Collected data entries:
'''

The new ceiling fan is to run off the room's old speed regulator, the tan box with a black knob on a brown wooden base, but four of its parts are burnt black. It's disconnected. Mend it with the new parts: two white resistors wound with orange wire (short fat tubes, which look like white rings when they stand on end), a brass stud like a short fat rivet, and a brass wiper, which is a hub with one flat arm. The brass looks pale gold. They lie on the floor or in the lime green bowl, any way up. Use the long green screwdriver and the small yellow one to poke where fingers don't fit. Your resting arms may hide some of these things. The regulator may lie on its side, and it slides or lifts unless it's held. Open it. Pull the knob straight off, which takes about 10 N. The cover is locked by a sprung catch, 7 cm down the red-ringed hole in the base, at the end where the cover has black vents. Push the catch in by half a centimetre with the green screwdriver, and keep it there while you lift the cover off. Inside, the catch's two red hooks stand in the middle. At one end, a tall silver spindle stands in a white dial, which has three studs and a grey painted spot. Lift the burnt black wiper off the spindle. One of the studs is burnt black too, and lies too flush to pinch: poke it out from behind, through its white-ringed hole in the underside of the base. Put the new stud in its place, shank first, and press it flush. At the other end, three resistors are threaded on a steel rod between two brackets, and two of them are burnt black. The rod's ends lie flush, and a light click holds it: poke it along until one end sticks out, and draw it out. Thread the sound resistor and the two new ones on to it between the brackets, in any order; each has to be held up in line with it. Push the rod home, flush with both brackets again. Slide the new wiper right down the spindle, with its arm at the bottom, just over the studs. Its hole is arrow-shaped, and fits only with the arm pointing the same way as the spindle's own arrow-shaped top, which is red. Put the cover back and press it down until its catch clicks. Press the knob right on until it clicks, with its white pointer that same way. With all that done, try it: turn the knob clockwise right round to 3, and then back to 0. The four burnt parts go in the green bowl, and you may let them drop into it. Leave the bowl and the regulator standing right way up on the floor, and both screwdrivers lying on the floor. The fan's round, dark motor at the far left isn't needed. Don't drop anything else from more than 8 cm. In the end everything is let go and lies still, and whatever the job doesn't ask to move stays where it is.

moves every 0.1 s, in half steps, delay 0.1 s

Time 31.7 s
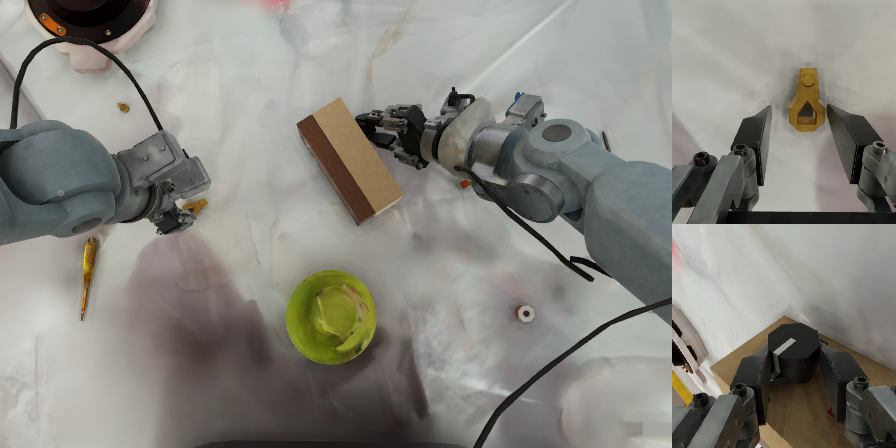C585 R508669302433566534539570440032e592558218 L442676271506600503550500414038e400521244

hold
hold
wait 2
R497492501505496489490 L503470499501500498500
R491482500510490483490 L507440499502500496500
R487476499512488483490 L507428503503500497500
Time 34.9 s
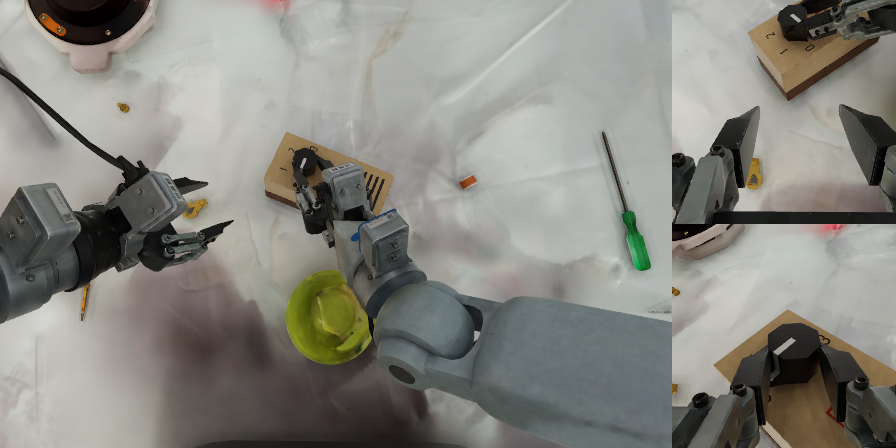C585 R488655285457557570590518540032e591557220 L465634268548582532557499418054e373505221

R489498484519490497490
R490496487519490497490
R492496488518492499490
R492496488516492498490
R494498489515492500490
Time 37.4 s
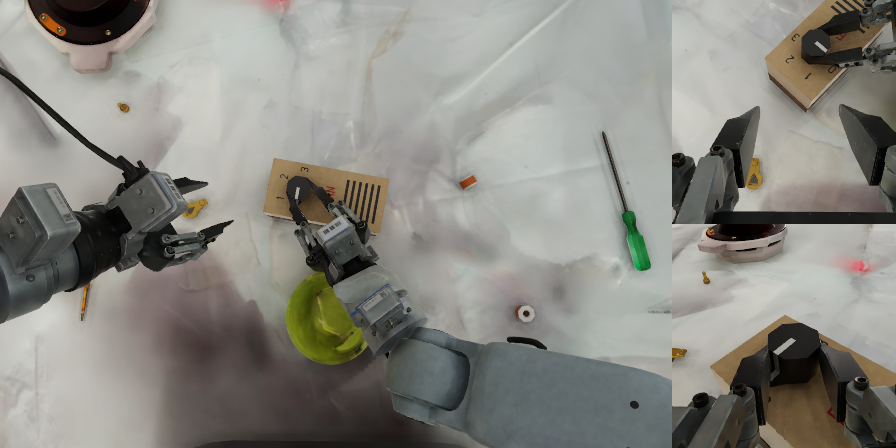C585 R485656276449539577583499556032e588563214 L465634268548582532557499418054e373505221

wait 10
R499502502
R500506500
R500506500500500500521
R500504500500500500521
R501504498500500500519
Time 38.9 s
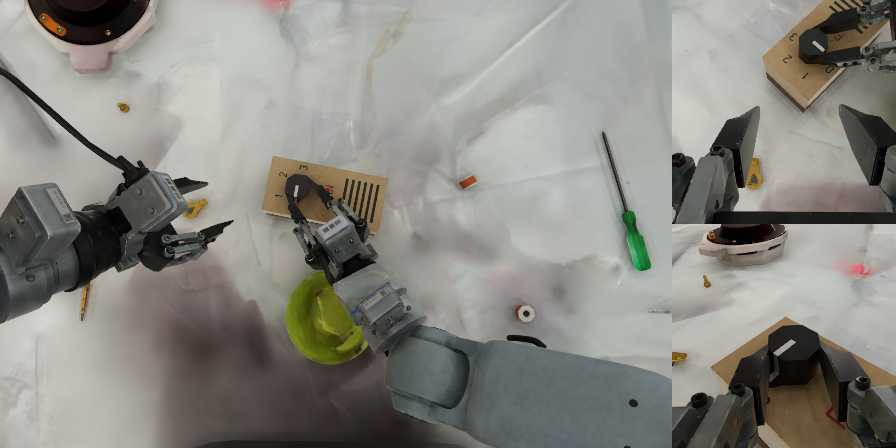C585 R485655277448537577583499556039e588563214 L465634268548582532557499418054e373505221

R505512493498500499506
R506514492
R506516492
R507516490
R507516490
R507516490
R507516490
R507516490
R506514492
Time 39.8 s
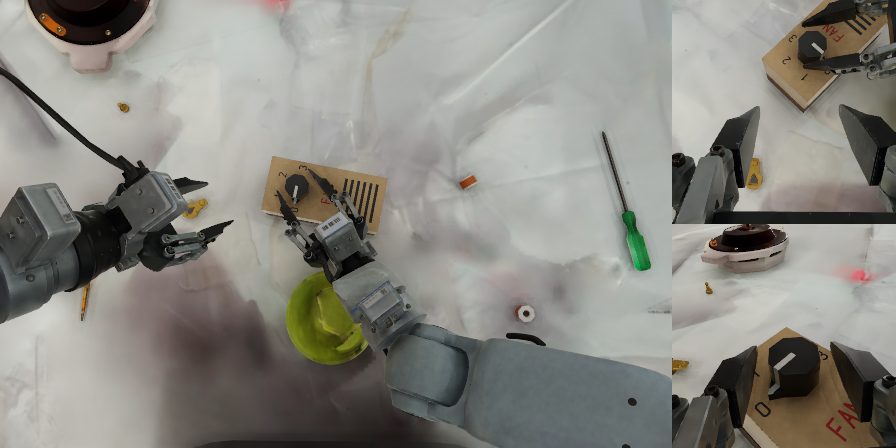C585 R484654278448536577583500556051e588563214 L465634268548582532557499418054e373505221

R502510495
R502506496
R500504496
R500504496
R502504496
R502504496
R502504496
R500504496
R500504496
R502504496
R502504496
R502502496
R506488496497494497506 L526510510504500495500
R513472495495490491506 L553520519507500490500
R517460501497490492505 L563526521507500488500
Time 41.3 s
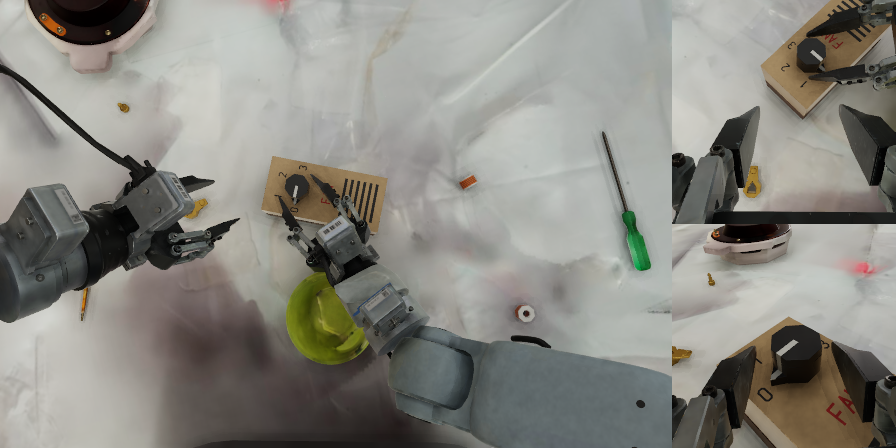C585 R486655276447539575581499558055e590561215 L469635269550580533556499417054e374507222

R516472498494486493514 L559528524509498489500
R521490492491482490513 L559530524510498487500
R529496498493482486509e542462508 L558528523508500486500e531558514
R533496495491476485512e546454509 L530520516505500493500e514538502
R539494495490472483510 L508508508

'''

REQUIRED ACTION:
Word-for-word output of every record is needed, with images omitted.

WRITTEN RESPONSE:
The new ceiling fan is to run off the room's old speed regulator, the tan box with a black knob on a brown wooden base, but four of its parts are burnt black. It's disconnected. Mend it with the new parts: two white resistors wound with orange wire (short fat tubes, which look like white rings when they stand on end), a brass stud like a short fat rivet, and a brass wiper, which is a hub with one flat arm. The brass looks pale gold. They lie on the floor or in the lime green bowl, any way up. Use the long green screwdriver and the small yellow one to poke where fingers don't fit. Your resting arms may hide some of these things. The regulator may lie on its side, and it slides or lifts unless it's held. Open it. Pull the knob straight off, which takes about 10 N. The cover is locked by a sprung catch, 7 cm down the red-ringed hole in the base, at the end where the cover has black vents. Push the catch in by half a centimetre with the green screwdriver, and keep it there while you lift the cover off. Inside, the catch's two red hooks stand in the middle. At one end, a tall silver spindle stands in a white dial, which has three studs and a grey painted spot. Lift the burnt black wiper off the spindle. One of the studs is burnt black too, and lies too flush to pinch: poke it out from behind, through its white-ringed hole in the underside of the base. Put the new stud in its place, shank first, and press it flush. At the other end, three resistors are threaded on a steel rod between two brackets, and two of them are burnt black. The rod's ends lie flush, and a light click holds it: poke it along until one end sticks out, and draw it out. Thread the sound resistor and the two new ones on to it between the brackets, in any order; each has to be held up in line with it. Push the rod home, flush with both brackets again. Slide the new wiper right down the spindle, with its arm at the bottom, just over the studs. Its hole is arrow-shaped, and fits only with the arm pointing the same way as the spindle's own arrow-shaped top, which is red. Put the cover back and press it down until its catch clicks. Press the knob right on until it clicks, with its white pointer that same way. With all that done, try it: turn the knob clockwise right round to 3, and then back to 0. The four burnt parts go in the green bowl, and you may let them drop into it. Leave the bowl and the regulator standing right way up on the floor, and both screwdrivers lying on the floor. The fan's round, dark motor at the far left isn't needed. Don't drop anything else from more than 8 cm. In the end everything is let go and lies still, and whatever the job doesn't ask to move stays where it is.

moves every 0.1 s, in half steps, delay 0.1 s

Time 31.7 s
C585 R508669302433566534539570440032e592558218 L442676271506600503550500414038e400521244

hold
hold
wait 2
R497492501505496489490 L503470499501500498500
R491482500510490483490 L507440499502500496500
R487476499512488483490 L507428503503500497500
Time 34.9 s
C585 R488655285457557570590518540032e591557220 L465634268548582532557499418054e373505221

R489498484519490497490
R490496487519490497490
R492496488518492499490
R492496488516492498490
R494498489515492500490
Time 37.4 s
C585 R485656276449539577583499556032e588563214 L465634268548582532557499418054e373505221

wait 10
R499502502
R500506500
R500506500500500500521
R500504500500500500521
R501504498500500500519
Time 38.9 s
C585 R485655277448537577583499556039e588563214 L465634268548582532557499418054e373505221

R505512493498500499506
R506514492
R506516492
R507516490
R507516490
R507516490
R507516490
R507516490
R506514492
Time 39.8 s
C585 R484654278448536577583500556051e588563214 L465634268548582532557499418054e373505221

R502510495
R502506496
R500504496
R500504496
R502504496
R502504496
R502504496
R500504496
R500504496
R502504496
R502504496
R502502496
R506488496497494497506 L526510510504500495500
R513472495495490491506 L553520519507500490500
R517460501497490492505 L563526521507500488500
Time 41.3 s
C585 R486655276447539575581499558055e590561215 L469635269550580533556499417054e374507222

R516472498494486493514 L559528524509498489500
R521490492491482490513 L559530524510498487500
R529496498493482486509e542462508 L558528523508500486500e531558514
R533496495491476485512e546454509 L530520516505500493500e514538502
R539494495490472483510 L508508508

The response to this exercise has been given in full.